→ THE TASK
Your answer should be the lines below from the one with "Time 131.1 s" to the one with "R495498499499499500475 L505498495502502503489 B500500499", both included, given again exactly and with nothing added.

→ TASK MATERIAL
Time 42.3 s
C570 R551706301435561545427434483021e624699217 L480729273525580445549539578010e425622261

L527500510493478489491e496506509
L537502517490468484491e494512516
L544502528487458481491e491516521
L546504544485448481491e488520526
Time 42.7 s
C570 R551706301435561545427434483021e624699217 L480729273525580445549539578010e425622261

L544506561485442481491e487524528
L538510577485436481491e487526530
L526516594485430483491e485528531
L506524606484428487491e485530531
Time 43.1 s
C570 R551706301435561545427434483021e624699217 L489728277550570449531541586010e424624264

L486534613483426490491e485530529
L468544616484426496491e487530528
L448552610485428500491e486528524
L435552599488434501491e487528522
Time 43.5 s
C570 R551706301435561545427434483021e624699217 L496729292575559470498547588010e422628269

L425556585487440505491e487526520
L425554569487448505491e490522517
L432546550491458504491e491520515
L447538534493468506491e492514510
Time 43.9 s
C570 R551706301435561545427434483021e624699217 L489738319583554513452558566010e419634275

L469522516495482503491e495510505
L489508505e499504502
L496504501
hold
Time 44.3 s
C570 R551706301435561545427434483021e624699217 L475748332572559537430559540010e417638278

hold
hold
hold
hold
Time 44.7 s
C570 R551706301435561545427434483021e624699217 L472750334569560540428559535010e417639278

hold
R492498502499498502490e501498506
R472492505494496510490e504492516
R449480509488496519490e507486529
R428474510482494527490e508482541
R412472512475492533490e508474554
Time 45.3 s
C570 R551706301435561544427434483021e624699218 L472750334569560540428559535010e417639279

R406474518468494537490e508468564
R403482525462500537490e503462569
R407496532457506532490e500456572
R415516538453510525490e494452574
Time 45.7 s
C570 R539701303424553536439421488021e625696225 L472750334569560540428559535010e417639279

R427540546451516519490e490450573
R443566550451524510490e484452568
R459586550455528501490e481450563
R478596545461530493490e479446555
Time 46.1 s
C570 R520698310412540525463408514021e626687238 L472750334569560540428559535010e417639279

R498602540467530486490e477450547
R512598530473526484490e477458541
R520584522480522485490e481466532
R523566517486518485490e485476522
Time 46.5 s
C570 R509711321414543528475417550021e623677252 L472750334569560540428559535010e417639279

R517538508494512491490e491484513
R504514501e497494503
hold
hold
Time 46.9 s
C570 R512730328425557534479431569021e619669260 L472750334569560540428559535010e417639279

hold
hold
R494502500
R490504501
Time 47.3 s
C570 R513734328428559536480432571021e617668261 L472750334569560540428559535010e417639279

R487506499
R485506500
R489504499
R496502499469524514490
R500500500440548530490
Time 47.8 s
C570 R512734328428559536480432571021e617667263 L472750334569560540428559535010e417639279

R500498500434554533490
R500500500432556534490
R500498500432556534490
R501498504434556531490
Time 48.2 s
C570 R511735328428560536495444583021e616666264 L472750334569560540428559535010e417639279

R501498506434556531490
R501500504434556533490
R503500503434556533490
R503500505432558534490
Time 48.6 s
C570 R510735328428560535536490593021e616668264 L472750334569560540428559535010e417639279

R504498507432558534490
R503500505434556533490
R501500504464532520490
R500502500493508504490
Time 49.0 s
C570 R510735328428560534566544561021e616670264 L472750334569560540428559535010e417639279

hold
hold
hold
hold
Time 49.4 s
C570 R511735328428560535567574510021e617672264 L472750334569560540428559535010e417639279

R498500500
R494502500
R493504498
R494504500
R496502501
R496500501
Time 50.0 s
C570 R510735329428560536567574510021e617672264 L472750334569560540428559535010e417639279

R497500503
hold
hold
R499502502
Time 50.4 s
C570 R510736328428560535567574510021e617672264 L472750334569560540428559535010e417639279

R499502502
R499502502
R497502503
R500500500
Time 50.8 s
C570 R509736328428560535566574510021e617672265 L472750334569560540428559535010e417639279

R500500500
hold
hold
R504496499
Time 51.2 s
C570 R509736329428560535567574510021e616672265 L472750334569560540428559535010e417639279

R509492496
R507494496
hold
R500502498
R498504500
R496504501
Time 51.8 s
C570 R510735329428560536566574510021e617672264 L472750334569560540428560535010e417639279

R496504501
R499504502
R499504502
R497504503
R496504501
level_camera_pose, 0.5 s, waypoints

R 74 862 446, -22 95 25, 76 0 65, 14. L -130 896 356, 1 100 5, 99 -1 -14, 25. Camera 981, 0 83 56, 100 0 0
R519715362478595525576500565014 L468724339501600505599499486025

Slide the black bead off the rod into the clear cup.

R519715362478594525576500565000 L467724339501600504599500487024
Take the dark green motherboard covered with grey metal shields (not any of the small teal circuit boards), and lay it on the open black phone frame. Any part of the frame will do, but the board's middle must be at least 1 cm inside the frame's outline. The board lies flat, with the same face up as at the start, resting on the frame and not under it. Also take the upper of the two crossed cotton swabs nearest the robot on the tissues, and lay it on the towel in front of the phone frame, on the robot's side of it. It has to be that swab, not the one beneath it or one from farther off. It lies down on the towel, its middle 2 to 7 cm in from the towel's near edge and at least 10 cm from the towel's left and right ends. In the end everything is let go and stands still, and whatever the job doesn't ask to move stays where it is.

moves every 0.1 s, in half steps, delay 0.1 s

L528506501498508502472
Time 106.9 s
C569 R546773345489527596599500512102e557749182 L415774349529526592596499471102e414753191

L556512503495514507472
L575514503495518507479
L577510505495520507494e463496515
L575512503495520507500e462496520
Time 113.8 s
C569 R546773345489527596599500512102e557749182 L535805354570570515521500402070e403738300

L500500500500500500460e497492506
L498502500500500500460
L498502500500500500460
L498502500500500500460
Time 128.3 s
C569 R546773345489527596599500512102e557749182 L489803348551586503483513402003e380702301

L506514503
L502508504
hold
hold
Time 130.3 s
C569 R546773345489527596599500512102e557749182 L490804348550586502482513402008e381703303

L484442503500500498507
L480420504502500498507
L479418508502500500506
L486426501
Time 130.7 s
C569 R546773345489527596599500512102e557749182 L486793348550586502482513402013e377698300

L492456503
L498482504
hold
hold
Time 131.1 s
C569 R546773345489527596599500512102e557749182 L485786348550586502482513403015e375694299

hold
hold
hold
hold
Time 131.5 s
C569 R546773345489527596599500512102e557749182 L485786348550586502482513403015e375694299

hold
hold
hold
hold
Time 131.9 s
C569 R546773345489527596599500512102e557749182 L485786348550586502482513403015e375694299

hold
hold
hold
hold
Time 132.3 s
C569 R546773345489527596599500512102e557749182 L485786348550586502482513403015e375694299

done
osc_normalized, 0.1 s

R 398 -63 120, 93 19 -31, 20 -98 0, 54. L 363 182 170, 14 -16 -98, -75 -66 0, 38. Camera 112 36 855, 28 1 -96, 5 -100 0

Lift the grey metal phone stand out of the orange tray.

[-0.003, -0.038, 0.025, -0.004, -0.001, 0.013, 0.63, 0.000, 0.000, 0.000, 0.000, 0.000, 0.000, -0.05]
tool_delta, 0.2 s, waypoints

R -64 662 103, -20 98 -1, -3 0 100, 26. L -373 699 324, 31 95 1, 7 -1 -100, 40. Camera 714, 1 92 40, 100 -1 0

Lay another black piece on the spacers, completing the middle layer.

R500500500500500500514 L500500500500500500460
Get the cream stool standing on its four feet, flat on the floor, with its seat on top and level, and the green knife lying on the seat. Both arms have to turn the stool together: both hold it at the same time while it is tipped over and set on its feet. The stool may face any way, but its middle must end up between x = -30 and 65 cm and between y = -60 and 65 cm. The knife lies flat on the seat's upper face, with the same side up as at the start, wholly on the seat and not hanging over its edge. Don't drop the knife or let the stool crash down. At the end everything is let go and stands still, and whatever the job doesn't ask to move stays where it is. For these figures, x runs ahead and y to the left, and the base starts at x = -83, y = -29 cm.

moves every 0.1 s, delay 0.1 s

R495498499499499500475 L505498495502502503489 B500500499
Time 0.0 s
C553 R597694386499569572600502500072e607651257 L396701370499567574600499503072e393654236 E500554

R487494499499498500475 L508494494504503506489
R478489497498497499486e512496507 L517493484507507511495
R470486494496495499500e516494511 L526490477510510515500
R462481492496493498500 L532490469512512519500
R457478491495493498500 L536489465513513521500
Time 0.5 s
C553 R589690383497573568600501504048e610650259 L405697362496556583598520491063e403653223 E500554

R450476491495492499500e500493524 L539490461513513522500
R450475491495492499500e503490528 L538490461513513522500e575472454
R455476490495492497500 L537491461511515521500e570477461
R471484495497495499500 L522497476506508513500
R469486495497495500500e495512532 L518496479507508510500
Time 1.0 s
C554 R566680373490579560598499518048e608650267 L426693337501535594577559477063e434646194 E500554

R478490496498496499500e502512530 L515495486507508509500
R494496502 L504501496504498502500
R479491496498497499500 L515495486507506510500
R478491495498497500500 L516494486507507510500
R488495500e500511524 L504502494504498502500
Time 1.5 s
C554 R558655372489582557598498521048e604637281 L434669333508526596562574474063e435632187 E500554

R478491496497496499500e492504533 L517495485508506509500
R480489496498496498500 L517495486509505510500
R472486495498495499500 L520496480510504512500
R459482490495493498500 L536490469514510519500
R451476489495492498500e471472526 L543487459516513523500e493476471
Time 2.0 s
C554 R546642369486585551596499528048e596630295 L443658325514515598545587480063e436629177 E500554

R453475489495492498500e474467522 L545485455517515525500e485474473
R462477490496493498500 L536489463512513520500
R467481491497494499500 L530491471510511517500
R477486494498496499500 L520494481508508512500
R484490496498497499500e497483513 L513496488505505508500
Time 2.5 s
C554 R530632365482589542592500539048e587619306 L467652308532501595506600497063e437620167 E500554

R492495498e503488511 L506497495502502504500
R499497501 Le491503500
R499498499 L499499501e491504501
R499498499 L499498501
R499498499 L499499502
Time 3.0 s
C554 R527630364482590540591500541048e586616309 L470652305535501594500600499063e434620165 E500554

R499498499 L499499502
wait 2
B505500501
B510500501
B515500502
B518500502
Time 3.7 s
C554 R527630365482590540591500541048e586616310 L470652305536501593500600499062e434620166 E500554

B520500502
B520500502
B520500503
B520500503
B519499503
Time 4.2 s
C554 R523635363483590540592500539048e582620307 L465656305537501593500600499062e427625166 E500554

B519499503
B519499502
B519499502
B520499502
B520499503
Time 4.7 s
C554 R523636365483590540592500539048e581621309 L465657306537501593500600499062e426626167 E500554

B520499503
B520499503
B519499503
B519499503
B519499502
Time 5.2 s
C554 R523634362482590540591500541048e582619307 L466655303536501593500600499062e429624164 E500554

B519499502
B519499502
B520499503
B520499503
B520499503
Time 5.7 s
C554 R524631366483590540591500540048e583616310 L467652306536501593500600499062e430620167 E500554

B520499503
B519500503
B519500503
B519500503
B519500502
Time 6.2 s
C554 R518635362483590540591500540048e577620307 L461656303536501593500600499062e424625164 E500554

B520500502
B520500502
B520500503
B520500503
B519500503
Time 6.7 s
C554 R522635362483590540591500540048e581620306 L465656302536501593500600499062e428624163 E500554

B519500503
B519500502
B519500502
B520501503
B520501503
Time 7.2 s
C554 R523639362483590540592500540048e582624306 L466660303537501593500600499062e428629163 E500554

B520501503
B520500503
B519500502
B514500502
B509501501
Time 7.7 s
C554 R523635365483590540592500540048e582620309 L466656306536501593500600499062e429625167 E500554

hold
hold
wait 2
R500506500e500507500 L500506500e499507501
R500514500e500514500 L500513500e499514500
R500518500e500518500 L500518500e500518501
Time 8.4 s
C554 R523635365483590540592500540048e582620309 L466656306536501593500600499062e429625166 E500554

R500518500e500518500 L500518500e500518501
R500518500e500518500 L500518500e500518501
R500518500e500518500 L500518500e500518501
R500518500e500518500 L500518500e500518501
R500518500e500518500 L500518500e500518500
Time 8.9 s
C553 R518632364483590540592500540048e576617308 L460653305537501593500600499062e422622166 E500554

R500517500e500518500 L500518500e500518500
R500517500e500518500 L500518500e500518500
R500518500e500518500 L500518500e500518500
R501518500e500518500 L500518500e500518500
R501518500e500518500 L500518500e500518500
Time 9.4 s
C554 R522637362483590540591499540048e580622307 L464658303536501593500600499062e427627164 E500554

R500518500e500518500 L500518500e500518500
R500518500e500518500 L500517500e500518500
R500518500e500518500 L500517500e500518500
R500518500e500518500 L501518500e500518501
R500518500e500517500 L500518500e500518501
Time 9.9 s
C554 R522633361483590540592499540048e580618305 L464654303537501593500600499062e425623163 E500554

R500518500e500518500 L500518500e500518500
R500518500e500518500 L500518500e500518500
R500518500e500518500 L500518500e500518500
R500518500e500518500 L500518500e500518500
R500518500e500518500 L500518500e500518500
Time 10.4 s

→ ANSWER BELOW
Time 131.1 s
C569 R546773345489527596599500512102e557749182 L485786348550586502482513403015e375694299

hold
hold
hold
hold
Time 131.5 s
C569 R546773345489527596599500512102e557749182 L485786348550586502482513403015e375694299

hold
hold
hold
hold
Time 131.9 s
C569 R546773345489527596599500512102e557749182 L485786348550586502482513403015e375694299

hold
hold
hold
hold
Time 132.3 s
C569 R546773345489527596599500512102e557749182 L485786348550586502482513403015e375694299

done
osc_normalized, 0.1 s

R 398 -63 120, 93 19 -31, 20 -98 0, 54. L 363 182 170, 14 -16 -98, -75 -66 0, 38. Camera 112 36 855, 28 1 -96, 5 -100 0

Lift the grey metal phone stand out of the orange tray.

[-0.003, -0.038, 0.025, -0.004, -0.001, 0.013, 0.63, 0.000, 0.000, 0.000, 0.000, 0.000, 0.000, -0.05]
tool_delta, 0.2 s, waypoints

R -64 662 103, -20 98 -1, -3 0 100, 26. L -373 699 324, 31 95 1, 7 -1 -100, 40. Camera 714, 1 92 40, 100 -1 0

Lay another black piece on the spacers, completing the middle layer.

R500500500500500500514 L500500500500500500460
Get the cream stool standing on its four feet, flat on the floor, with its seat on top and level, and the green knife lying on the seat. Both arms have to turn the stool together: both hold it at the same time while it is tipped over and set on its feet. The stool may face any way, but its middle must end up between x = -30 and 65 cm and between y = -60 and 65 cm. The knife lies flat on the seat's upper face, with the same side up as at the start, wholly on the seat and not hanging over its edge. Don't drop the knife or let the stool crash down. At the end everything is let go and stands still, and whatever the job doesn't ask to move stays where it is. For these figures, x runs ahead and y to the left, and the base starts at x = -83, y = -29 cm.

moves every 0.1 s, delay 0.1 s

R495498499499499500475 L505498495502502503489 B500500499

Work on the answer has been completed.